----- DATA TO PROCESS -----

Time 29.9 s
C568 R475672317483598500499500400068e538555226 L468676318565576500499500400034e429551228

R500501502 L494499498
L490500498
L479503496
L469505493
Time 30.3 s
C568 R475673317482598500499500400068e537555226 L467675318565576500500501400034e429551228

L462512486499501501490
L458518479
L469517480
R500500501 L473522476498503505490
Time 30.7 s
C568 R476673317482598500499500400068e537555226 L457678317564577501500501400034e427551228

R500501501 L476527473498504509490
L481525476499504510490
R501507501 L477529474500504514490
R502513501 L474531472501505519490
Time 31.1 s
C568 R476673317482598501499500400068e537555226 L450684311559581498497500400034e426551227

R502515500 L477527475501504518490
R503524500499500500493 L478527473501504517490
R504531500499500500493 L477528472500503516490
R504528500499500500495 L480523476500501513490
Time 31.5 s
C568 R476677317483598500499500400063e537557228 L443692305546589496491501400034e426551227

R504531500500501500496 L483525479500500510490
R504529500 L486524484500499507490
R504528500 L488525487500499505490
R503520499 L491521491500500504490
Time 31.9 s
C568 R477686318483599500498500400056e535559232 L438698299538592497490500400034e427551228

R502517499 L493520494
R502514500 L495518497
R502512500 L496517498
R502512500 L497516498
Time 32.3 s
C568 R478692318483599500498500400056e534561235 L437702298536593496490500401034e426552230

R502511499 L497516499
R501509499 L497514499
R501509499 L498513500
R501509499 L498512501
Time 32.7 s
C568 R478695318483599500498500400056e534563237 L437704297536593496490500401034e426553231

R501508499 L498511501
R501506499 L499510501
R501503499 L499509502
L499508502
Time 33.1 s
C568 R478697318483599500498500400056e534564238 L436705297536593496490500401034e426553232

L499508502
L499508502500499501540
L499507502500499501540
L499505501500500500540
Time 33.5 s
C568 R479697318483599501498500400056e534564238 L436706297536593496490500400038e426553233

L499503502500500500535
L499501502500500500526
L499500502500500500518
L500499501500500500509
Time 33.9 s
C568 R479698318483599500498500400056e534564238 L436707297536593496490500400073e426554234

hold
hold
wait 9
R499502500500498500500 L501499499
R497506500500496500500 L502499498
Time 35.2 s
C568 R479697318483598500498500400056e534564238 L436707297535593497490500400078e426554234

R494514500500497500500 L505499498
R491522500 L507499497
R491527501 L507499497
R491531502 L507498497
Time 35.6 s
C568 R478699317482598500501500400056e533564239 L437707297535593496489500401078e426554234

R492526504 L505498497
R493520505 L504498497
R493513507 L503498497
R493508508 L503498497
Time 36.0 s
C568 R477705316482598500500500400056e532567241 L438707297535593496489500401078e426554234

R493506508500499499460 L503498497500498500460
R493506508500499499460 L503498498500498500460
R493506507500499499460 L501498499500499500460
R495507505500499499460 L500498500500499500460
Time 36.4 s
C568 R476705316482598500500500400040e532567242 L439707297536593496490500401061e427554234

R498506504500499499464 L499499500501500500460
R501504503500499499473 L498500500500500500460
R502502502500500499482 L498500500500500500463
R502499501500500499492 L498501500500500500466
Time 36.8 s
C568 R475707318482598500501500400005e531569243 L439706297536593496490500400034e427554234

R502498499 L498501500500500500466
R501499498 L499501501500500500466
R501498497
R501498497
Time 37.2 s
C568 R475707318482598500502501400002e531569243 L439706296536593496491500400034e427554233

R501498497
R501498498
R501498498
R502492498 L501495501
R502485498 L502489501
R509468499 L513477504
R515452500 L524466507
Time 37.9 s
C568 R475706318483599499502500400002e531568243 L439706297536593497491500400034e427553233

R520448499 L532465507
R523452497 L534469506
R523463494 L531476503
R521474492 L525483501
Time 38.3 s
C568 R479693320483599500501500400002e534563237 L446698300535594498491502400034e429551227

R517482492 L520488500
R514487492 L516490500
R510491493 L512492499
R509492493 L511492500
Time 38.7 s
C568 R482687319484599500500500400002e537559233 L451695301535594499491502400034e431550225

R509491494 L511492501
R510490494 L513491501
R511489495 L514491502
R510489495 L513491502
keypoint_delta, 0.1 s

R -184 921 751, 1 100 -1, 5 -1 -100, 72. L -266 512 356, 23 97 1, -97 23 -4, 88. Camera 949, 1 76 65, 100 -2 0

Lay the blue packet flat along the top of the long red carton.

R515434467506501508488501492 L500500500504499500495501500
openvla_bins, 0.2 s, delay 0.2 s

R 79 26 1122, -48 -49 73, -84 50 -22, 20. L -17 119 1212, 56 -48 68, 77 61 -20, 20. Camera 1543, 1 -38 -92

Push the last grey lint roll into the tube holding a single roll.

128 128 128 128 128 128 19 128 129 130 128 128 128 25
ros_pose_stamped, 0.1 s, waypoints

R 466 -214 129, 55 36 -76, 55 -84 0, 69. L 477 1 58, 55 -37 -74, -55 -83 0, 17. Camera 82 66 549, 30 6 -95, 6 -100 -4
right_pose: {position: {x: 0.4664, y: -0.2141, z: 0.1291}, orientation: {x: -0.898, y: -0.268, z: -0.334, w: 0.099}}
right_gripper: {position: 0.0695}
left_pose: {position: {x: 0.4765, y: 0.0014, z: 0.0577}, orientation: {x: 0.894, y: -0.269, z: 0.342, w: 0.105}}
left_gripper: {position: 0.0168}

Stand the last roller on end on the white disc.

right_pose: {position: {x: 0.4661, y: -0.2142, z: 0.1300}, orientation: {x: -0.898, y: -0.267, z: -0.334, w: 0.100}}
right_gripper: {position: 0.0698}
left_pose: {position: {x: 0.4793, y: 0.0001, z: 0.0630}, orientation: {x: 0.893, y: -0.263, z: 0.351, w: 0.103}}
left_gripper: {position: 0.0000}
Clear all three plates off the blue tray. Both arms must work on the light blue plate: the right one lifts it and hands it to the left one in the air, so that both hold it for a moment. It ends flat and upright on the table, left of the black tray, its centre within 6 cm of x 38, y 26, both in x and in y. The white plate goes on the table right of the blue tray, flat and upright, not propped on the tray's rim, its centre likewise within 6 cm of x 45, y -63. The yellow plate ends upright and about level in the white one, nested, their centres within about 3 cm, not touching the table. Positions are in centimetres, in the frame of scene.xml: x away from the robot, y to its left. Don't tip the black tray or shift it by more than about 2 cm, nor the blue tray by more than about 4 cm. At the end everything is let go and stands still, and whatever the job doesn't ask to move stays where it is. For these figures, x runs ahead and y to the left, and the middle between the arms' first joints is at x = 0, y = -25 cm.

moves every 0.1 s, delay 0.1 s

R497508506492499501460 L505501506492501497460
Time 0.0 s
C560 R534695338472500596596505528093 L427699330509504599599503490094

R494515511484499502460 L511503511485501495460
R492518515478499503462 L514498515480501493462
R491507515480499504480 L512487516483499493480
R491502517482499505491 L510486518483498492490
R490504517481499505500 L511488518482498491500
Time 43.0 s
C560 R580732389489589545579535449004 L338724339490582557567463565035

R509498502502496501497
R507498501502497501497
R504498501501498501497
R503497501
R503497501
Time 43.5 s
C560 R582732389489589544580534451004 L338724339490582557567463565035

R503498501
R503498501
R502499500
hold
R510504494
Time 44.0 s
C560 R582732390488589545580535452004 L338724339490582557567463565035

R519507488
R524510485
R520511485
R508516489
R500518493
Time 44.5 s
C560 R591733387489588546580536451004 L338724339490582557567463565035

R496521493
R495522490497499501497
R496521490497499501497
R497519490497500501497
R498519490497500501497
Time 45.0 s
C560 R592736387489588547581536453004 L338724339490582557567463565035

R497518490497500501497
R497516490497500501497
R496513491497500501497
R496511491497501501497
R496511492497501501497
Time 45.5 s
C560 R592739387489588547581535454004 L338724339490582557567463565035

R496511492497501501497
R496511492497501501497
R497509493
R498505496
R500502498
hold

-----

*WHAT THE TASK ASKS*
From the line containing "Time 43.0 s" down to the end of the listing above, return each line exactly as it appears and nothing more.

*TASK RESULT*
Time 43.0 s
C560 R580732389489589545579535449004 L338724339490582557567463565035

R509498502502496501497
R507498501502497501497
R504498501501498501497
R503497501
R503497501
Time 43.5 s
C560 R582732389489589544580534451004 L338724339490582557567463565035

R503498501
R503498501
R502499500
hold
R510504494
Time 44.0 s
C560 R582732390488589545580535452004 L338724339490582557567463565035

R519507488
R524510485
R520511485
R508516489
R500518493
Time 44.5 s
C560 R591733387489588546580536451004 L338724339490582557567463565035

R496521493
R495522490497499501497
R496521490497499501497
R497519490497500501497
R498519490497500501497
Time 45.0 s
C560 R592736387489588547581536453004 L338724339490582557567463565035

R497518490497500501497
R497516490497500501497
R496513491497500501497
R496511491497501501497
R496511492497501501497
Time 45.5 s
C560 R592739387489588547581535454004 L338724339490582557567463565035

R496511492497501501497
R496511492497501501497
R497509493
R498505496
R500502498
hold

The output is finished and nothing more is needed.